For our purposes it is convenient to refer to the inputs \(X\), the ‘activated’ hidden states \(H\), and the output \(\tilde{Y}\) as “layers”, numbering them 0, 1, and 2 respectively, and using the script notation \(\mathcal{L}^l\) to denote each layer, where the layer index \(l=0..2\), so that
This makes it easy to write the value of higher-numbered layers in terms of lower-numbed layers, i.e., \[
\mathcal{L}^{(l+1)} = f^{(l)}\left( {\mathcal{L}^{(l)}}^T \cdot w^{(l)} \right),
\] where the dot \(\cdot\) denotes a matrix product. This is often referred to as a “feed foward” operation because values are fed from left to right in the above diagram, “forward” through the network. (Backpropagation will involve feeding values from right to left.)
Response to student question(s): “What are neurons? Like, what does this mean in terms of matrices?”
This will serve as a review of the Part 1 lesson. Using the above notation, the operations from the input to the hidden layer look like this in matrix form:
…where the lines in dark red and cyan are simply to indicate sample calculations which are part of the matrix multiplication.
Figuring out dimensions of the weights
When we learned about matrix multipliation, we remarked that most of the time in machine learning, “the trick is to get the inner dimensions to match.”
Let’s say there are \(N\) different input data “points” consisting of \(M\) values each. So the input \(X\) is an \(N\times M\) matrix. And let the output \(\tilde{Y}\) be a \(NxP\) matrix (in our example, \(P=1\)). If we were just connecting \(X\) and \(\tilde{Y}\) with no hidden layer, the single weights matrix would be a \(M\times P\) matrix:
\[
(\color{blue}N\times \color{red}M)\cdot(\color{red}M\times \color{green}P) = (\color{blue}N\times \color{green}P)
\] (The nonlinear activation doesn’t change the dimensions of the matrices.)
Adding a hidden layer with \(Q\) number of neurons means we will still have \(N\) different activations for each neuron (i.e. for each datapoint), so that \(H\) is a \(N\times Q\) matrix.
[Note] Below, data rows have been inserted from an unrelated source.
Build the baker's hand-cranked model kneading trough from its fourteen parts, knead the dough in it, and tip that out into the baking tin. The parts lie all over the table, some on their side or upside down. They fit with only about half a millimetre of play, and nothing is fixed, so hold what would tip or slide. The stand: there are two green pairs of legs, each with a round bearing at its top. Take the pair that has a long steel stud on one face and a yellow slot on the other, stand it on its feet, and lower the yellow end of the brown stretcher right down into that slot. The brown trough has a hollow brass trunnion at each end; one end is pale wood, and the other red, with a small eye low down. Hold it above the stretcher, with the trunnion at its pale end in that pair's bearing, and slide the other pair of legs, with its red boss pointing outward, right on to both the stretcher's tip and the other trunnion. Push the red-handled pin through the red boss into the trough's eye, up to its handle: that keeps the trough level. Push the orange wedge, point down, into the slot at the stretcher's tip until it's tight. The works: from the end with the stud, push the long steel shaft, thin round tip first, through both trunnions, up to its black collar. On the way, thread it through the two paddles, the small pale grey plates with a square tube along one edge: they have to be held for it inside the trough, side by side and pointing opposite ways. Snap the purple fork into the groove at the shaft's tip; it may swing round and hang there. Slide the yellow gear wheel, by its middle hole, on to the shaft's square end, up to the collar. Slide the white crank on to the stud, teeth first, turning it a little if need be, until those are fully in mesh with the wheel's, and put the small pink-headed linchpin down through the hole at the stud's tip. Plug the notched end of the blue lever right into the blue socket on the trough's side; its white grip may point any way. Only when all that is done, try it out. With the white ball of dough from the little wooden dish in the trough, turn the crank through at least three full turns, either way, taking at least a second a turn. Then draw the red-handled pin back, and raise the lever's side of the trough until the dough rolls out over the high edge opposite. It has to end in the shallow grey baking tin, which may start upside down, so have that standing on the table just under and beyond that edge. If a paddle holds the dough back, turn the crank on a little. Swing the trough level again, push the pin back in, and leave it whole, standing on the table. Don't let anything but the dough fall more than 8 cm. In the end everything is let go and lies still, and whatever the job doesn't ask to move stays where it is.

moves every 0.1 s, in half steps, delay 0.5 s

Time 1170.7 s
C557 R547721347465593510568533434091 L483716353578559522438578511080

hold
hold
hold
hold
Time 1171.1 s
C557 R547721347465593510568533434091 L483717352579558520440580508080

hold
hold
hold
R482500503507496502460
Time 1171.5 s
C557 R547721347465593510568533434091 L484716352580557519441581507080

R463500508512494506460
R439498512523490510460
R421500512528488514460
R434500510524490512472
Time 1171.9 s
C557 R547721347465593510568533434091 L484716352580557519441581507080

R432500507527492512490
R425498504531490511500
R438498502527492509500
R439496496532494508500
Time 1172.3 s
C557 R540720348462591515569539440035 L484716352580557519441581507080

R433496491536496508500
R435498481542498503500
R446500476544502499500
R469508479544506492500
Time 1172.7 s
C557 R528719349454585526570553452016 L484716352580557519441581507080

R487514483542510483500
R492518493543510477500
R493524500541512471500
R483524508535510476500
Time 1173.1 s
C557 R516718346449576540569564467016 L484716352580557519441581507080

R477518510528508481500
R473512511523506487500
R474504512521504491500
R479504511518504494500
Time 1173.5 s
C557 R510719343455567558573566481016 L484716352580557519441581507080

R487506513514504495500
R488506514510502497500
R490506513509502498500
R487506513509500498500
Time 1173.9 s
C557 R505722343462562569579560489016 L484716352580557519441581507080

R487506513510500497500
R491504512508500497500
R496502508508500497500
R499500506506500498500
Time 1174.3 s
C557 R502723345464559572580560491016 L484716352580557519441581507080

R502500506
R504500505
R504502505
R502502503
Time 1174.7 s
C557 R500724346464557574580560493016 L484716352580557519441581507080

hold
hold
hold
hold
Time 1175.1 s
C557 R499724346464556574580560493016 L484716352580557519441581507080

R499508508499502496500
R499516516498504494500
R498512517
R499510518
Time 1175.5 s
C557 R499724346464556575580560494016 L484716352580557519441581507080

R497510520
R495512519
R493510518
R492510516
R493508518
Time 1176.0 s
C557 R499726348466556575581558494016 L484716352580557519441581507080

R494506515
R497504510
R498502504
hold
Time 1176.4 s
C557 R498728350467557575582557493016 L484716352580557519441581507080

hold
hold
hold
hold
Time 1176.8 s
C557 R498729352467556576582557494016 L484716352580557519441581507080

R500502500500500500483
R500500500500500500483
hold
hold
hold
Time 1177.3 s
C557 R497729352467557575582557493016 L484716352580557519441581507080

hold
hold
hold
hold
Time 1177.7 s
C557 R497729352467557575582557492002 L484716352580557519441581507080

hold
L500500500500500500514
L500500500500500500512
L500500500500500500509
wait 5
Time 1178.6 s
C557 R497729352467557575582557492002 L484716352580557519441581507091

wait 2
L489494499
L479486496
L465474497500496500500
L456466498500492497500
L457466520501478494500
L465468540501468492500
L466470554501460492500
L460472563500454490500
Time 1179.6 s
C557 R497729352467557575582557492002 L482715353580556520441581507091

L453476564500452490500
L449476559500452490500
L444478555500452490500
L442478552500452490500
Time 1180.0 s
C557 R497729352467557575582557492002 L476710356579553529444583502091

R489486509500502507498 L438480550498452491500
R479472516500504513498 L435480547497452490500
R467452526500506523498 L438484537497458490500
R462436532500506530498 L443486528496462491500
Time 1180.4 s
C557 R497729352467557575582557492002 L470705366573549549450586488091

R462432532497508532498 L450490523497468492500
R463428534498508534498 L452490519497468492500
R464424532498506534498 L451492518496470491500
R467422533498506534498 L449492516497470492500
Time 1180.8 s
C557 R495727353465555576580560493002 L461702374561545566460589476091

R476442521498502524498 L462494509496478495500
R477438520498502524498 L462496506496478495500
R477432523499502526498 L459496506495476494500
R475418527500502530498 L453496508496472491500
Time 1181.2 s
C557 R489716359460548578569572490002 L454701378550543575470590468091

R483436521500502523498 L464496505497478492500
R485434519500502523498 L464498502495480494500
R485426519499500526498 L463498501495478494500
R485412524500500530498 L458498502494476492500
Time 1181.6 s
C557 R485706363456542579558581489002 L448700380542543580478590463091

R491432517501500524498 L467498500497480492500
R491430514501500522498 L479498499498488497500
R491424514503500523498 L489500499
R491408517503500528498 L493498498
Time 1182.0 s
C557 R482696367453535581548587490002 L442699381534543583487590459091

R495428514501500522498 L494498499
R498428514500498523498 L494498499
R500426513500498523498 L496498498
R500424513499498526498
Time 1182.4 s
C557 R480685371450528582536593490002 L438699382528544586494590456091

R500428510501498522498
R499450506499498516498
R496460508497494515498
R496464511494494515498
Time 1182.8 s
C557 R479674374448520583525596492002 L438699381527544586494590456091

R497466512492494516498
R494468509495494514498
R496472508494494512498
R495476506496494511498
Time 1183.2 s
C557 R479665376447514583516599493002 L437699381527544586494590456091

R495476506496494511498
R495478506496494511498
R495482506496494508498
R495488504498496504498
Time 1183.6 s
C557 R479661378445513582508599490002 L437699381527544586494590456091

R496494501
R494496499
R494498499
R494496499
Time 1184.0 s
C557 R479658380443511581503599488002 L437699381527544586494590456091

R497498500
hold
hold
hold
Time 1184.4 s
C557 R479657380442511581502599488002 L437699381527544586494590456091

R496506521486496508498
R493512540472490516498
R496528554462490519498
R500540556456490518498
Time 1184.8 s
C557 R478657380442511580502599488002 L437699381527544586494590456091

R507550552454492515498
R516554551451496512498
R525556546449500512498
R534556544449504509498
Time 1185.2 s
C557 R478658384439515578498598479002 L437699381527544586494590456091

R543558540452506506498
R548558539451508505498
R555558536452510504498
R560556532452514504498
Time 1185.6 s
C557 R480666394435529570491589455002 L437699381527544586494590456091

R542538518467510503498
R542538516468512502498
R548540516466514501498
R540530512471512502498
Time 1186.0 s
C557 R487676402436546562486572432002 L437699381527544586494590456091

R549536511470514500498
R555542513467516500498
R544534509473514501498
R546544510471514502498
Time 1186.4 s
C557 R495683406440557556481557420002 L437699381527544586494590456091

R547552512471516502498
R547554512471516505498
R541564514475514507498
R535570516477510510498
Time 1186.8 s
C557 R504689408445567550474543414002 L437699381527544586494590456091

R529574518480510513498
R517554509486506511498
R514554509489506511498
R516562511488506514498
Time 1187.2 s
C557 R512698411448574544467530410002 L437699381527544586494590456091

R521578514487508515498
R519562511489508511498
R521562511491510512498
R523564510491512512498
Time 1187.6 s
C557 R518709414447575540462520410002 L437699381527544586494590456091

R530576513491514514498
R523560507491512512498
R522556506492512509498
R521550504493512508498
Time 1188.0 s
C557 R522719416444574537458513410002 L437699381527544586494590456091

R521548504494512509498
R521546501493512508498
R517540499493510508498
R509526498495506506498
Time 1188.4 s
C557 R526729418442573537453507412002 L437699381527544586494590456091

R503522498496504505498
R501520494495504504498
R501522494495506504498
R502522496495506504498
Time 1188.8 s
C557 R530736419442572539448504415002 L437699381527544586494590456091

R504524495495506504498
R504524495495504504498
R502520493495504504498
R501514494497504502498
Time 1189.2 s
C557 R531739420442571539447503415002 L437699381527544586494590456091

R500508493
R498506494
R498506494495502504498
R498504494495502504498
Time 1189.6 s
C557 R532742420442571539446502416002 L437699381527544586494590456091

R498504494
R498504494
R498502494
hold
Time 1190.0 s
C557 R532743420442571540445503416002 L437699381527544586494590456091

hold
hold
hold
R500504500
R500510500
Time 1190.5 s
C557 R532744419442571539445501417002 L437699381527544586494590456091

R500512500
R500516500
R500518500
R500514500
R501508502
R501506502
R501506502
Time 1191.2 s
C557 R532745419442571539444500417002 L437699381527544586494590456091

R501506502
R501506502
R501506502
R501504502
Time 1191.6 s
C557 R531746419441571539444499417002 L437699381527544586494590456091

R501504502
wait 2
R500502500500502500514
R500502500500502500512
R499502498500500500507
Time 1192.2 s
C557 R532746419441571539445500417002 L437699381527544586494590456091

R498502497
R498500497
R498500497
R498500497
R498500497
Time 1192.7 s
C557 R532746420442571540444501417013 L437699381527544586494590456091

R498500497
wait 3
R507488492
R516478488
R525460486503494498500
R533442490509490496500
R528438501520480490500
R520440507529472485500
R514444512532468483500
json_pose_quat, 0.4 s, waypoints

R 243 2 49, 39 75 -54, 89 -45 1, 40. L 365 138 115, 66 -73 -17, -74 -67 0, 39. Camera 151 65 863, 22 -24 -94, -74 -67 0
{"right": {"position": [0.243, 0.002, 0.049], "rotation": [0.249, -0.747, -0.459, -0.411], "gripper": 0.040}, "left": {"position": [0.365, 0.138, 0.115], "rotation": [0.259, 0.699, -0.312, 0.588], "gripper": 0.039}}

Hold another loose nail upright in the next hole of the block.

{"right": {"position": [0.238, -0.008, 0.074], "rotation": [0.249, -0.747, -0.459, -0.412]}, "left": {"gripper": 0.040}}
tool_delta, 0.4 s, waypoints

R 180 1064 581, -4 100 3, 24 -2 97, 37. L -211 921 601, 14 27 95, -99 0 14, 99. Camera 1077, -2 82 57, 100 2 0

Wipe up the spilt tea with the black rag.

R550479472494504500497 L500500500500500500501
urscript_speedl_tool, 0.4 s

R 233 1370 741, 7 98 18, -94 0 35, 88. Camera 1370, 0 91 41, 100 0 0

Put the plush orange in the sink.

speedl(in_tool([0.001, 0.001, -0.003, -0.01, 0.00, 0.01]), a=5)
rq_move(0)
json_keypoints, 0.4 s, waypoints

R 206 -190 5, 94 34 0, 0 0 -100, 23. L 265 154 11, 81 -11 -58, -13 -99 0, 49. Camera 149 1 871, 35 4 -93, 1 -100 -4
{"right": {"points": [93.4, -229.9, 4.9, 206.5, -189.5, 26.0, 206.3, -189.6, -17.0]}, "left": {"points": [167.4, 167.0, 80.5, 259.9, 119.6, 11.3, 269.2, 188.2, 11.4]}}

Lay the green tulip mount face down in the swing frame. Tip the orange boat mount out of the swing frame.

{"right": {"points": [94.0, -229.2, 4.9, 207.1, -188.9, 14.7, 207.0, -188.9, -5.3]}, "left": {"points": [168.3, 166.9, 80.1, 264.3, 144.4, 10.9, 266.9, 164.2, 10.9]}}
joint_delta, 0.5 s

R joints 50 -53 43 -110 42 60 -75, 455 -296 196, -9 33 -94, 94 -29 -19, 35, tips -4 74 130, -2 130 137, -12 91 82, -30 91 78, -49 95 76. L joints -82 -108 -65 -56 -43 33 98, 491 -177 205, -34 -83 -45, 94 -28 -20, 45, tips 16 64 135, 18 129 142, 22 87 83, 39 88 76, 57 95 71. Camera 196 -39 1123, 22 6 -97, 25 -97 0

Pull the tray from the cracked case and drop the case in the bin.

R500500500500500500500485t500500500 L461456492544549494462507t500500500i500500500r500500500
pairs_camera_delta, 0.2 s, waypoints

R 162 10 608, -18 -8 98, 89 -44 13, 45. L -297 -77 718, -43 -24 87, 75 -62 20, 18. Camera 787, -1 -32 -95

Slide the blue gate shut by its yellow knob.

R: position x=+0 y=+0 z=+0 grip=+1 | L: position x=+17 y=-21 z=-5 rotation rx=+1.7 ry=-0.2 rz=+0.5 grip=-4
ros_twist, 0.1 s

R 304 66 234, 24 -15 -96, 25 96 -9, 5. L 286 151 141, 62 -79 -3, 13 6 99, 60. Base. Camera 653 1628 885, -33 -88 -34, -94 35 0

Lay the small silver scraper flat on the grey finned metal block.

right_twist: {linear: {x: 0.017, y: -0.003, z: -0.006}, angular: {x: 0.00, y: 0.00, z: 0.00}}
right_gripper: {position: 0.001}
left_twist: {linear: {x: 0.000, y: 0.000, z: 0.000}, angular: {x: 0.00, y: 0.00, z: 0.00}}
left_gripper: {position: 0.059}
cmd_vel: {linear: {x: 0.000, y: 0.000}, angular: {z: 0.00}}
Thus the dimensions of \(w^0\) must “match” between these two matrices, and so \(w^0\) must be a \(M\times Q\) matrix:
\[
(\color{blue}N\times \color{red}M)\cdot(\color{red}M\times \color{purple}Q) = (\color{blue}N\times \color{purple}Q)
\] Similarly \(w^1\) must be a \(Q\times P\) matrix, and the full operation in terms of matrix dimensions is
\[
(\color{blue}N\times \color{red}M)\cdot(\color{red}M\times \color{purple}Q)\cdot(\color{purple}Q\times \color{green}P) = (\color{blue}N\times \color{green}P).
\] Compare this to the diagram above for \(P=1\), \(Q=4\).
Note: If you add bias terms to your model, you may need to remember that the number of columns in both the input \(X\) and hidden layer \(H\) are greater by one, i.e. \(\color{red}{M}\rightarrow \color{red}{M+1}\), etc.
##..a bit of code
The layers \(\mathcal{L}^l\) can be represented in Python a list called layers which has a of length 3. Similarly, our weights can be items in a list called weights. Returning to our first sample problem from Part 1:
import numpy as np%matplotlib inlineimport matplotlib.pyplot as plt# Training data: input and target X = np.array([ [0,0,1], [0,1,1], [1,0,1], [1,1,1] ])Y = np.array([[0,0,1,1]]).T# define auxiliary variablesN, M, P = X.shape[0], X.shape[1], Y.shape[1] # infer matrix shape variables from training dataY_tilde = np.zeros((N,P)) # setup storage for network output # Hidden layersQ =4# number of hidden neurons, i.e. "size of hidden layer"H = np.zeros((N,Q))# weight matricesw0 =2*np.random.random((M,Q)) -1w1 =2*np.random.random((Q,P)) -1# Make lists for layers and weightslayers = [X, H, Y_tilde]weights = [w0, w1]# Just try a sample calculation with random intialization to see how this works # Feed-forward (with linear activation):for l inrange(2): layers[l+1] = np.dot(layers[l], weights[l])print("layers [",l+1,"] =\n", layers[l+1], sep="") # sep="" just omits spaces
Generalizing this so it will do the full feed-forward will take a bit more code. We’ll leave a placeholder routine for backpropagation for now.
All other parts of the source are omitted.